Scientific names permit humans and search engines to access knowledge about the biodiversity that surrounds us, and names linked to DNA sequences are playing an ever-greater role in search-and-match identification procedures. Here, we analyze how users and curators of the National Center for Biotechnology Information (NCBI) are flagging and curating sequences derived from nomenclatural type material, which is the only way to improve the quality of DNA-based identification in the long run. For prokaryotes, 18,281 genome assemblies from type strains have been curated by NCBI staff and improve the quality of prokaryote naming. For Fungi, type-derived sequences representing over 21,000 species are now essential for fungus naming and identification.
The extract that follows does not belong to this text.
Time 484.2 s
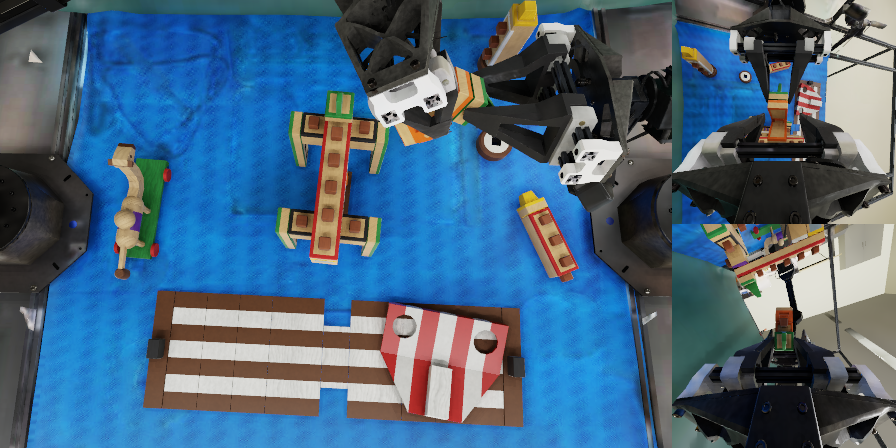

For the remaining eukaryotes, however, the numbers of sequences identifiable as type-derived are minuscule, representing only 739 species of arthropods, 1542 vertebrates, and 125 embryophytes. An increase in the production and curation of such sequences will come from (i) sequencing of types or topotypic specimens in museum collections, (ii) the March 2023 rule changes at the International Nucleotide Sequence Database Collaboration requiring more metadata for specimens, and (iii) efforts by data submitters to facilitate curation, including informing NCBI curators about a specimen's type status. We illustrate different type-data submission journeys and provide best-practice examples from a range of organisms. Expanding the number of type-derived sequences in DNA databases, especially of eukaryotes, is crucial for capturing, documenting, and protecting biodiversity.